Dysregulation of the IGF‐I/PI3K/AKT/mTOR signaling pathway in autism spectrum disorders

Abstract The IGF‐I/PI3K/AKT/mTOR signaling pathway plays an important role in the regulation of cell growth, proliferation, differentiation, motility, survival, metabolism and protein synthesis. Insulin‐like growth factor‐I (IGF‐I) is synthesized in the liver and fibroblasts, and its biological actions are mediated by the IGF‐I receptor (IGF‐IR). The binding of IGF‐I to IGF‐IR leads to the activation of phosphatidylinositol 3‐kinase (PI3K). Activated PI3K stimulates the production of phosphatidylinositol (4,5)‐bisphosphate [PI(4,5)P2] and phosphatidylinositol (3,4,5)‐trisphosphate [PI(3,4,5)P3]. The PH domain of AKT (protein kinase B, PKB) (v‐AKT murine thymoma viral oncogene homolog) binds to PI(4,5)P2 and PI(3,4,5)P3, followed by phosphorylation of the Thr308 and Ser473 regulatory sites.
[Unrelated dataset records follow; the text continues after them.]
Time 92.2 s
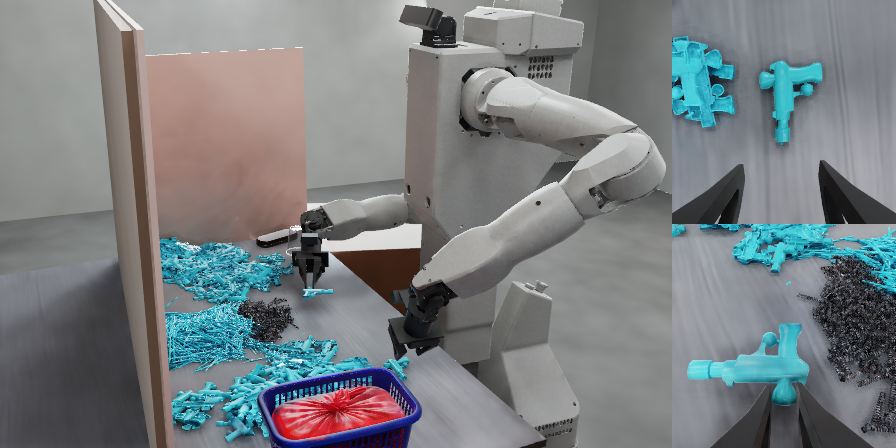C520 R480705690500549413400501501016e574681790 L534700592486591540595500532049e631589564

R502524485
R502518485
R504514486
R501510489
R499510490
Tuberous sclerosis complex 1 (TSC1) and TSC2 are upstream regulators of mammalian target of rapamycin (mTOR) and downstream effectors of the PI3K/AKT signaling pathway. The activation of AKT suppresses the TSC1/TSC2 heterodimer, which is an upstream regulator of mTOR. Dysregulated IGF‐I/PI3K/AKT/mTOR signaling has been shown to be associated with autism spectrum disorders (ASDs). In this review, we discuss the emerging evidence for a functional relationship between the IGF‐I/PI3K/AKT/mTOR pathway and ASDs, as well as a possible role of this signaling pathway in the diagnosis and treatment of ASDs.